Hi~ Why scheduler.get_lr()[0] changes after we do shceduler.step(), but optimizer.param_groups[0]['lr'] never changes in the loop? Am I missing sth? Hope for your help, thank you!
optimizer = optim.SGD(posenet.parameters(), lr=opt.learning_rate, momentum=0.9, weight_decay=1e-4)
checkpoint = torch.load(opt.ckpt_path)
posenet.load_state_dict(checkpoint['weights'])
optimizer.load_state_dict(checkpoint['optimizer_weight'])
print('Optimizer has been resumed from checkpoint...')
scheduler = torch.optim.lr_scheduler.StepLR(optimizer, step_size=10, gamma=0.2, last_epoch=-1)
for i in range(start_epoch):
# update the learning rate for start_epoch times
scheduler.step()
def train(epoch):
print('\n ############################# Train phase, Epoch: {} #############################'.format(epoch))
posenet.train()
train_loss = 0
scheduler.step()
print('\nLearning rate at this epoch is: %0.9f' % scheduler.get_lr()[0]) # changes every epoch
# print('\nLearning rate at this epoch is: ', optimizer.param_groups[0]['lr'], '\n') # Never changes
for batch_idx, target_tuple in enumerate(train_loader):
do sth.....
Ah, it behaves normal now… The scheduler.get_lr()[0] and optimizer.param_groups[0]['lr'] output equally. Thank you very much, ptrblck, you have helped me for several times! Best wishes for you.

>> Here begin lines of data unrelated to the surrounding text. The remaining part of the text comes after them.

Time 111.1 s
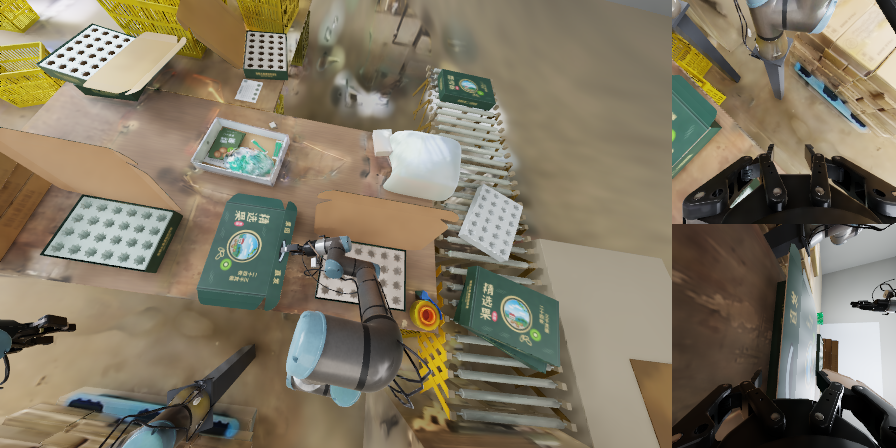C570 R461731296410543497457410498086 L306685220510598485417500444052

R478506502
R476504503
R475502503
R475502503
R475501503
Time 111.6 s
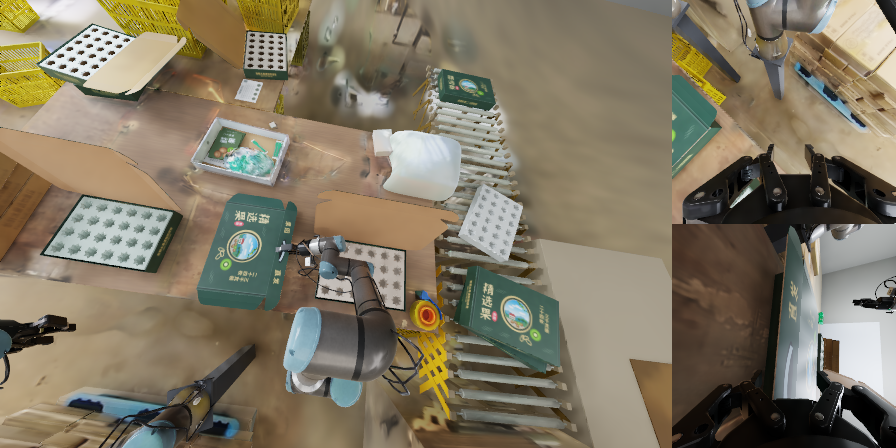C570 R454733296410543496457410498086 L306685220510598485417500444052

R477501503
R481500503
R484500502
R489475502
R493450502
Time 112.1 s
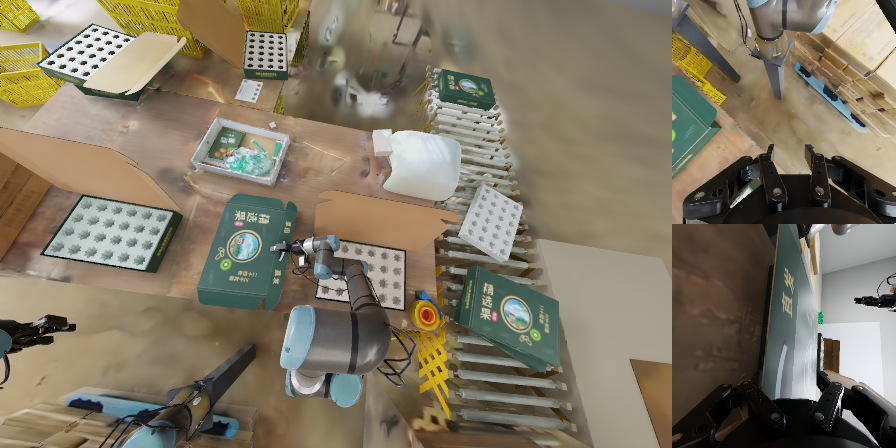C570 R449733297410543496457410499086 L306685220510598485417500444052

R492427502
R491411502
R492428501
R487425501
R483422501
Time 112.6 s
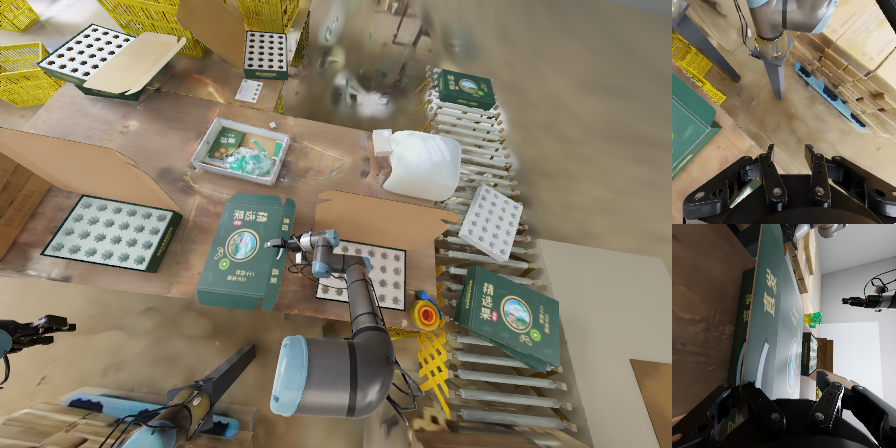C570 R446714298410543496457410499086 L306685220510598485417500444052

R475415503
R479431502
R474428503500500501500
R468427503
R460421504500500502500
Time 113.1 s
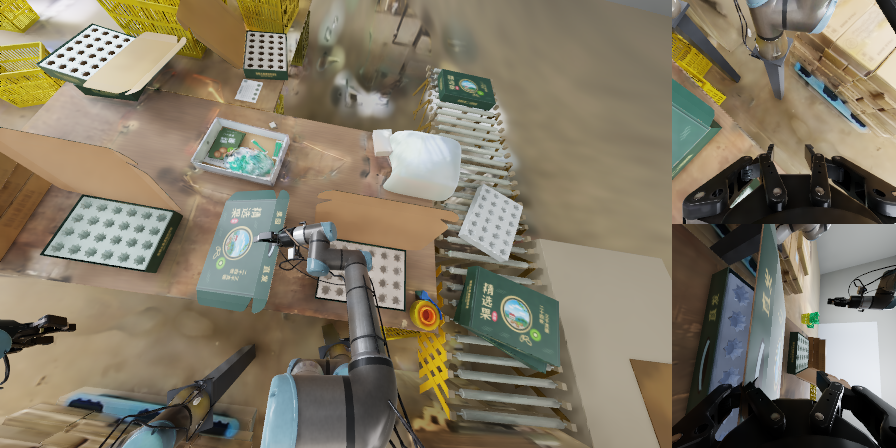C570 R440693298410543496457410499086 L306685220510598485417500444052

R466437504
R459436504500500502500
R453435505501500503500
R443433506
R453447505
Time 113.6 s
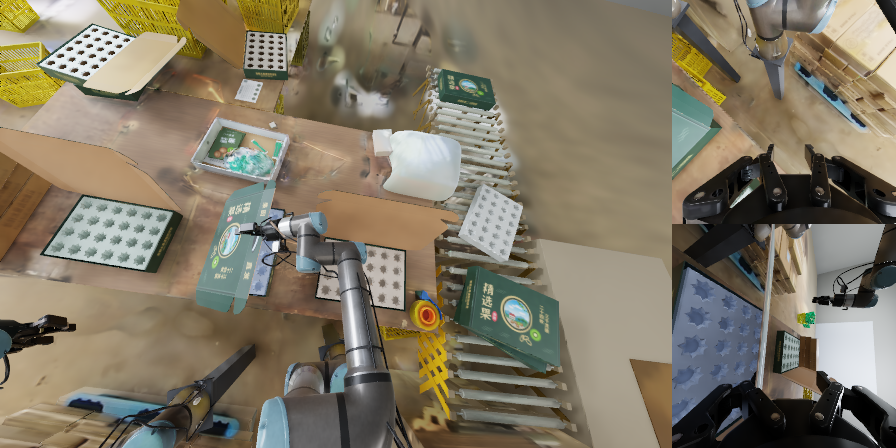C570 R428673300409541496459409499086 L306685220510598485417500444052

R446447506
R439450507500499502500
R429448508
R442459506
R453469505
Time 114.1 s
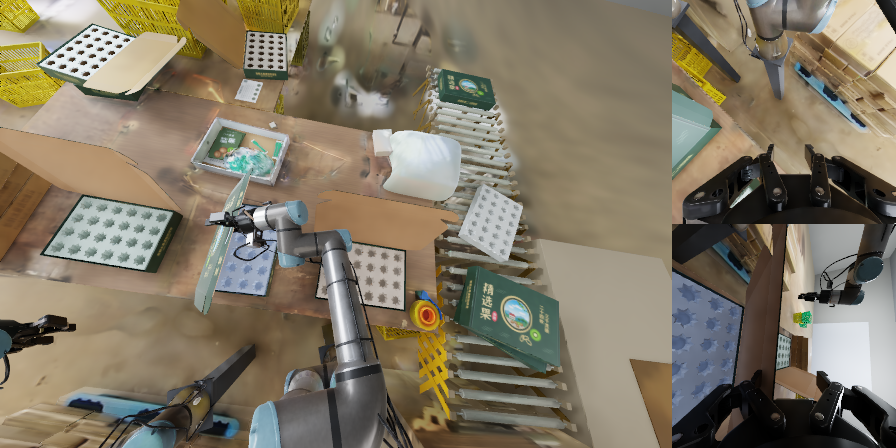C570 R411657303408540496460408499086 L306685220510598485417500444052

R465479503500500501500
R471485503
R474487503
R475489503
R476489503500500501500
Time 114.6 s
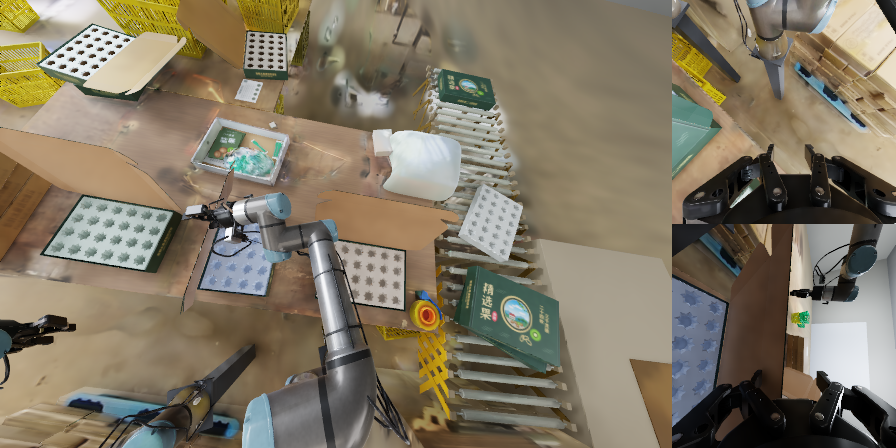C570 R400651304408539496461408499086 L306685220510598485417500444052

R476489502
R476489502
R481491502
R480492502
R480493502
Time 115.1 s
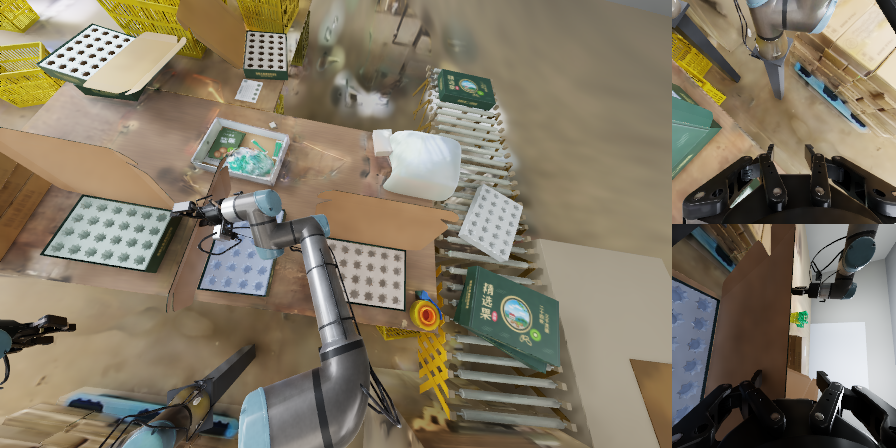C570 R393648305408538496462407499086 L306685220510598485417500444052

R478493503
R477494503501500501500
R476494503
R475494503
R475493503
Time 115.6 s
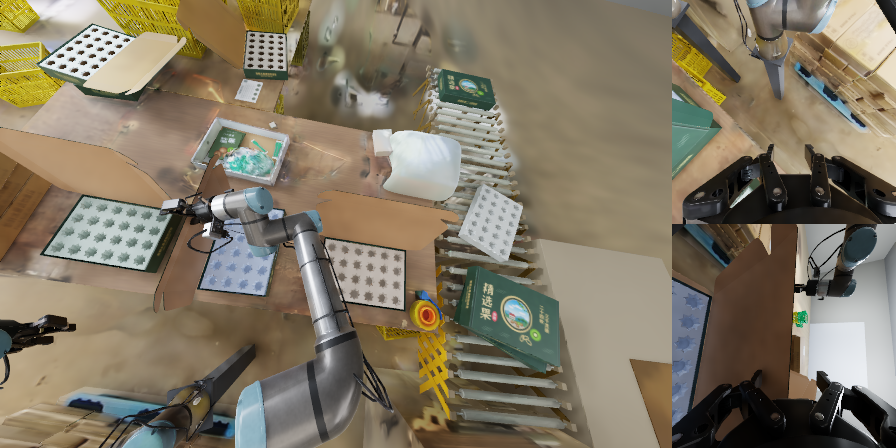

Hi, Jia_lee, I met the same issue. scheduler.get_lr()[0] changes every epoch, but optimizer.param_groups[0]['lr'] never changes. How did you fix this? Thank you.
Thanks for the reply. In my case, it turned out that using %.3f to print only the first 3 digits of the learning rate is not enough to see the changes for optim.lr_scheduler.CosineAnnealingLR(), especially when you have a large epoch number. Using %.6f or in scientific notation should work.
Hi @ptrblck , does scheduler.step() change the lr corresponding to the params that were passed to optimizer? If it does how are we supposed to restart then?
The above question is because I read the following lines in the source code, thus questioning if the state of optimizer is being changed by the function call scheduler.step()
for param_group, lr in zip(self.optimizer.param_groups, self.get_lr()):
param_group['lr'] = lr
Yes, the learning rates of each param_group of the optimizer will be changed.
If you want to reset the learning rate, you could use the same code and re-create the scheduler:
# Reset lr
for param_group in optimizer.param_groups:
param_group['lr'] = init_lr
scheduler = optim.lr_scheduler.StepLR(optimizer, step_size=1, gamma=0.1, last_epoch=-1)
Hi @ptrblck I don’t think this is going to work now, I heard that we need to make sure the optimizer is also fed with this new learning rate if it needs to work, are there any documentation as to how we can achieve this in pytorch? the way in keras seems to be very straightforward.
Could you link to the discussion, so that I can have a look?
In my example the learning rate of all param_groups will be reset, but I didn’t verify the code on the current master.